Variable frequency drive 10

[asifraza0]

Hello Experts:
Need your advise in designing an electrical system

I'm designing a screw Auger system for conveying solid material from ground to inside of a tank. Based on the solid loading and the solid flowrate the calculated rated power is about 1-2 hP. I want to use a 4-5 hP motor with VFD to drive the Auger; I'm using 4-5 hP motor based on two reasons 1) The calculated power is approximate and I want to be conservative 2) Future expansion
My questions are:
1)) Is there any issue with using a 4-5 hP motor with a VFD even though the calculated Auger power is much lower
2) My calculated Auger speed is 5 rpm; can I turn down the motor to 5 rpm using the VFD
3) Shall I use Induction or synchronuous motor?
4) Shall I use the motor with 3600 rpm or with 1750 rpm
5) Any issue or suggestion with the overall design

Thanks in advance for your help
Araza

Asif Raza

 

[Skogsgurra]

There are two fundamental issues:
1. There is no mentioning of a gear to reduce motor speed from (as you say) 3600 or 1750 RPM down to screw speed, which in your case is 5 RPM.
2. The margin between calculated (from mass/second and elevation) power and power needed by the auger system seems to be very small. Most of the power is used to overcome friction. In comparison the actual transportation work is very low.

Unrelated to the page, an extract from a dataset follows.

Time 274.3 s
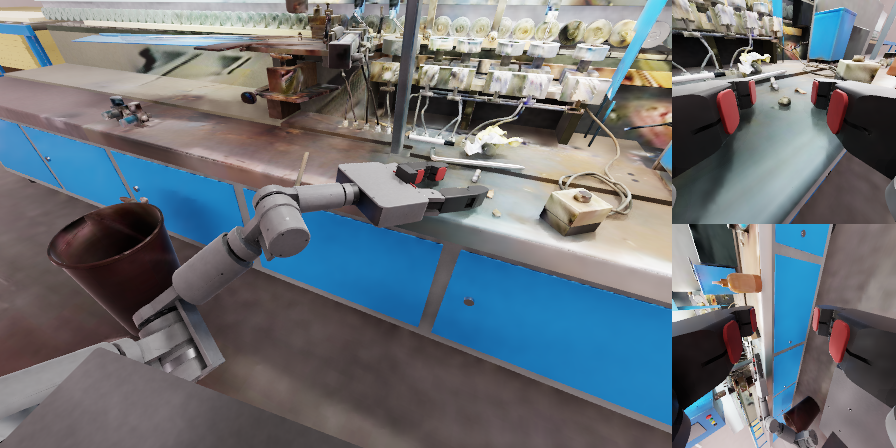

If you try to reduce speed with the aid of a VFD only, you will need a much larger motor (more than 400 times larger) and VFD than the ones you mention. The reason is that the motor's torque is by no means increased when you reduce speed with the VFD. Rather the opposite. If you have a suitable transmission in place, it may work with your numbers. But the margin is still very narrow.

The other questions cannot be answered before you have got the fundamental numbers right.

Gunnar Englund

http://www.gke.org

--------------------------------------
Half full - Half empty? I don't mind. It's what in it that counts.

 

[waross]

3 You won't easily find a synchronous motor at that small power. (Except possibly a very expensive special design.)
Use an induction motor. (asynchronous)
4 Use 1760 RPM. Plentiful and cheap. If you use 3560 RPM you will have to use double the gear reduction ratio.
5 What Gunnar said.

Bill
--------------------
"Why not the best?"
Jimmy Carter

 

[GroovyGuy]

Hi Azif,
Per the replies above, what is the turn-down ratio of the drive system, (ie belt sheave diameters and gear box ratio)?
Also what is the min & max speeds that you want the auger to turn at? I suspect that you would like the min auger speed to be 5rpm, correct?
Since this is a constant torque application, you must be careful wrt the motor's min speed, else them motor will overheat and burn out. Most motors can typically only operate down to 1/2 speed with a constant torque load, without forced cooling (ie 600prm for a 1200rpm, or 6-pole, motor). The good news is that you can overspeed the motor beyond it's synchronous speed of 1200 rpm, to say 1800rpm (at 90hz). This effectively increases the overall turn-down ratio. Therefore, the largest turndown that you can expect from a constant torque system, without forced cooling, is (say) 3 or 4 to 1, perhaps a little higher if the motor is oversized.

You are correct that the motor and VFD need to be slightly oversized. It is a good thing to have some additional torque in your back pocket for a sticky start. Just be sure that the mechanical components can handle this additional torque without breaking.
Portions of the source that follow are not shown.